Warn about the danger of unplugging the USB stick before shutting down
While discussing !1586 with @intrigeri he suggested changing the behavior when the USB stick is unplugged. Right now, this triggers an emergency shutdown: https://tails.net/doc/first_steps/shutdown/.
We wondered whether too many people use this feature too lightly and how much this might lead to corrupted Persistent Storage file system.
Instead of triggering an emergency immediately and in all situation, maybe we should:
- If there is not Persistent Storage, trigger the emergency shutdown as we're doing right now.
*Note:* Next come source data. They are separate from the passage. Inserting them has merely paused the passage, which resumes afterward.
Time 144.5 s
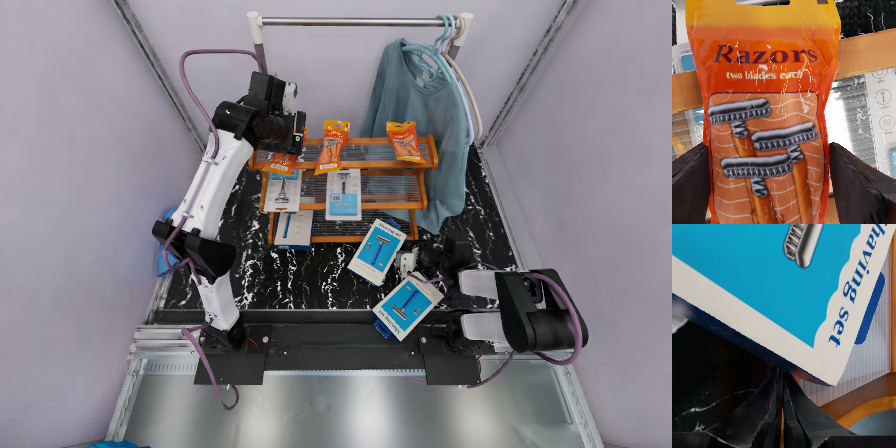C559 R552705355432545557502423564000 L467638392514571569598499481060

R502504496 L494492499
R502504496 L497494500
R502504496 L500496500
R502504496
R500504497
- If there is a Persistent Storage, we could instead:
* Display a warning to discourage people from unplugging when there is not emergency
* Allow to press any key to trigger the emergency shutdown anyway from the warning
* ~~Trigger a `sync` on the USB stick~~ (impossible)
* Have a short timeout before doing an emergency shutdown anyway
# Remaining design questions
* Could we also trigger automatically a `sync` on the USB stick when the screen gets locked and still trigger the emergency shutdown when the screen is locked?
* What could be other causes of file system corruption on the Persistent Storage that we could help prevent upfront?
# To Do
* [ ] Design the UI/UX
* [x] Write some code to "bubble up" from the udev event up to some UI
* [x] Configure memlockd to keep this code in memory
* [ ] Report upstream about `--no-ok` and `--auto-close` (@sajolida)
# Implementation ideas
- Zenity? Zenity progress bar?
* We will not go as far as we want, but maybe this could be enough anyway?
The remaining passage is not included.